The filesystem store uses a **hybrid approach** that stores small data inline in redb and large data as files on disk.

### Design Rationale (from DESIGN.md)

- **Databases** are good for small blobs (low per-entry overhead, fast random access)
- **Filesystems** are good for large blobs (OS-level caching, direct file access)
- **Neither alone** works well for both cases

### Layout

```
<data_dir>/
├── db/                          # redb database
│   ├── metadata table           # Hash → EntryState
│   ├── inline_data table        # Hash → Bytes (for small blobs)
│   ├── inline_outboard table    # Hash → Bytes (for small outboards)
│   └── tags table               # Tag → HashAndFormat
├── data/<hash>.data             # Large blob data files
├── data/<hash>.outboard         # Large outboard files
├── data/<hash>.sizes            # Size tracking for partial files
└── data/<hash>.bitfield         # Validated chunk tracking for partial files
```

### EntryState

```rust
// Simplified from src/store/fs/entry_state.rs
pub enum EntryState {
    Complete(CompleteEntryState),
    Partial(PartialEntryState),
}

pub struct CompleteEntryState {
    pub data: DataLocation,      // Inline, Owned (canonical path), or External (user path)
    pub outboard: OutboardLocation, // Inline, Owned, or NotNeeded
    pub size: u64,
}

pub enum DataLocation {
    Inline,           // Stored in redb inline_data table
    Owned,            // File at canonical path <hash>.data
    External(Vec<PathBuf>), // User-owned file paths
}

pub enum OutboardLocation {
    Inline,           // Stored in redb inline_outboard table
    Owned,            // File at canonical path <hash>.outboard
    NotNeeded,        // Data ≤ 16 KiB, no outboard needed
}

pub struct PartialEntryState {
    // Either we know the verified size, or we don't yet
    pub verified_size: Option<NonZeroU64>,
}
```

### Thresholds

- **Data inline threshold**: 16 KiB (default) — blobs smaller than this are stored entirely in redb
- **Outboard inline threshold**: 16 KiB (default) — outboards smaller than this are stored in redb
- Data ≤ 16 KiB has no outboard (not needed for verification of a single chunk group)

### Blob Lifecycle

**Adding a local file (known data, unknown hash)**:
1. Compute the full BLAKE3 hash and outboard
2. Atomically move the file into the store under the hash name
3. Apply inlining rules: small files → redb, large files → filesystem

**Syncing from remote (known hash, unknown data)**:
1. Start with no data — keep state in memory (not in database)
2. As chunks arrive, write incrementally to partial files
3. Once size is known to exceed the inline threshold, create database entry + filesystem files
4. On completion, transition to `Complete` state and apply inlining rules

**Deletion**:
- Tags protect content from GC
- `TempTag` provides ephemeral (process-lifetime) protection
- HashSeq tags protect the root blob AND all referenced child blobs
- GC is mark-and-sweep: mark all reachable content via tags → sweep (delete) everything else
- Explicit `force` deletion bypasses protection (emergency use only)
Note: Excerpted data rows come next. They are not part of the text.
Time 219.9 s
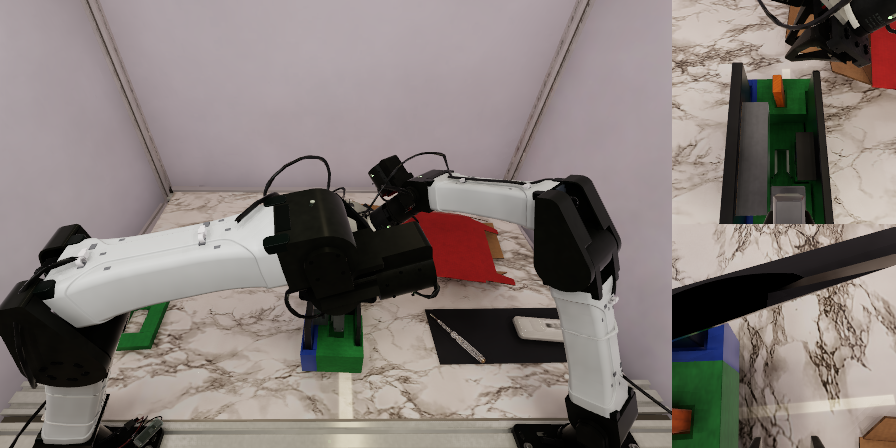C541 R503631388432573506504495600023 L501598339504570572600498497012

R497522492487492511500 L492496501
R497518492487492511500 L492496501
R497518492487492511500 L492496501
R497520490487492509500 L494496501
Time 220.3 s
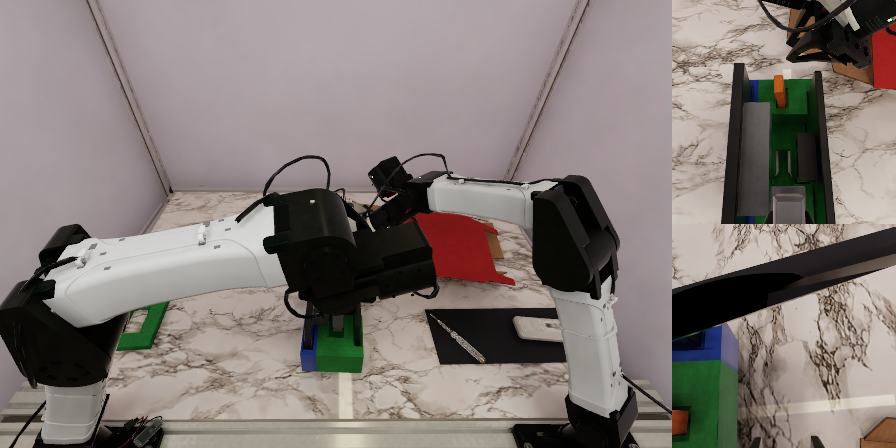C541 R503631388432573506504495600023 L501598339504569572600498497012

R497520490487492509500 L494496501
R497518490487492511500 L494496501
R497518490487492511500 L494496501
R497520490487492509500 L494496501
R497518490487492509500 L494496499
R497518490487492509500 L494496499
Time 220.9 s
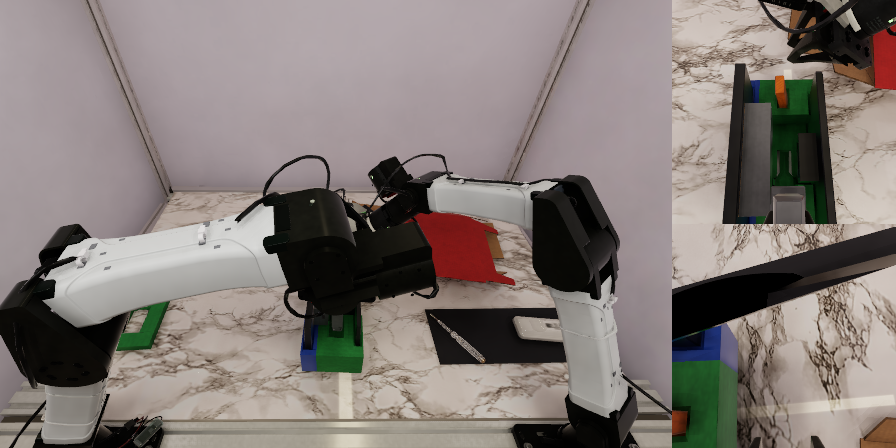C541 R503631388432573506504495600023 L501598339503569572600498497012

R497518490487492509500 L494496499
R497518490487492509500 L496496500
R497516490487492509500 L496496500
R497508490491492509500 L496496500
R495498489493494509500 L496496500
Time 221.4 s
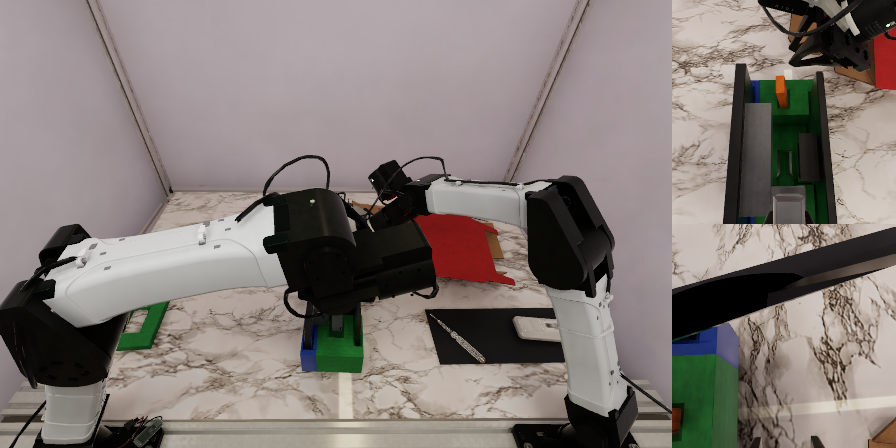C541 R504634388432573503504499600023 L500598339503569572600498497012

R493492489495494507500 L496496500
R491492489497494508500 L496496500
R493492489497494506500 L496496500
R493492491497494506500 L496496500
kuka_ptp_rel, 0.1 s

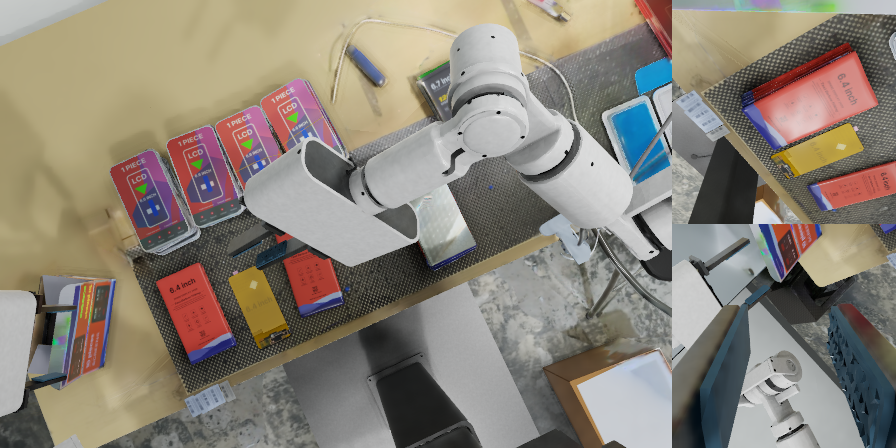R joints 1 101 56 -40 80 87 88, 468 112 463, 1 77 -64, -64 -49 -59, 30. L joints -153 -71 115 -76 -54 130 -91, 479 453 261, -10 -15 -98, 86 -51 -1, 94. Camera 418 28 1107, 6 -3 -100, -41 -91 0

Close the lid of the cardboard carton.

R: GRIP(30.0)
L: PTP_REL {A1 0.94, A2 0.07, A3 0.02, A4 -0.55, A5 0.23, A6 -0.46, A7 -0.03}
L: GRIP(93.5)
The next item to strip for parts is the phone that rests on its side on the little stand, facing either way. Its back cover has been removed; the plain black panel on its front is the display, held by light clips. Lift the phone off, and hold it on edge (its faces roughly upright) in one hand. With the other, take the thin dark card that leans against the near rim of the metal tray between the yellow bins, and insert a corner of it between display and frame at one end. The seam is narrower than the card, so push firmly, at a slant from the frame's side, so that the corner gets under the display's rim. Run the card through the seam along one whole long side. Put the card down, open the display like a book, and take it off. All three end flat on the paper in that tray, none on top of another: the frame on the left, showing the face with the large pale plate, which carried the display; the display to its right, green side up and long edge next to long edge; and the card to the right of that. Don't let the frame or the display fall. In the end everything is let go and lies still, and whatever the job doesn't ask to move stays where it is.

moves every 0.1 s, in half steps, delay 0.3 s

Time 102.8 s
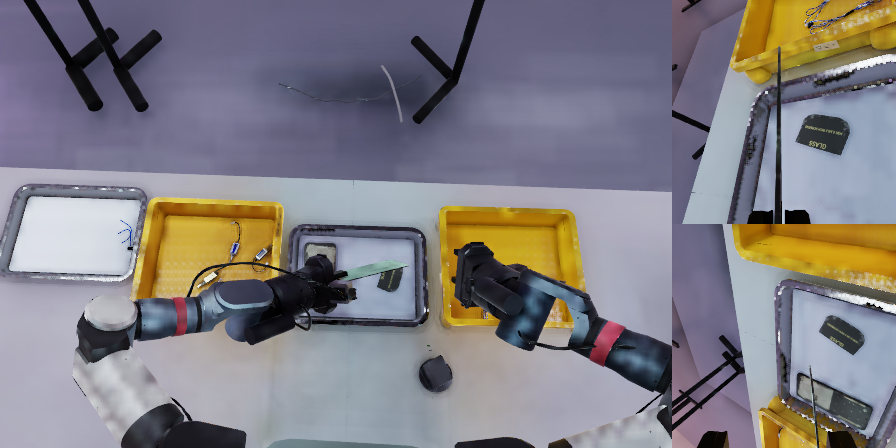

### FsStore Actor Architecture

```
FsStore (ApiClient)
  │
  └── MainActor (tokio task)
        ├── TaskContext { config, db_actor_sender }
        ├── EntityMap: HashMap<Hash, ActiveEntityState>  // Currently active entities
        ├── JoinSet<TaskResult>                          // Running tasks
        ├── TempTags                                    // Ephemeral protection
        ├── ProtectedSet                                // GC protection
        └── idle_waiters
```

The FsStore uses an **entity manager** pattern where each hash gets a `BaoFileHandle` (like MemStore) when active, and entries are cleaned up when tasks complete.

## Garbage Collection

```rust
pub struct GcConfig {
    pub interval: Duration,
    pub add_protected: Option<ProtectCb>,  // Optional callback to add more protected hashes
}
```

GC is a two-phase process:
1. **Mark**: Walk all tags (persistent + temp), collect reachable hashes. For HashSeq format, traverse the hash sequence to find all child hashes.
2. **Sweep**: Delete all blobs not in the reachable set, in batches of 100.

GC runs automatically at a configurable interval via `run_gc(store, config)`, or manually via `gc_run_once(store, live)`.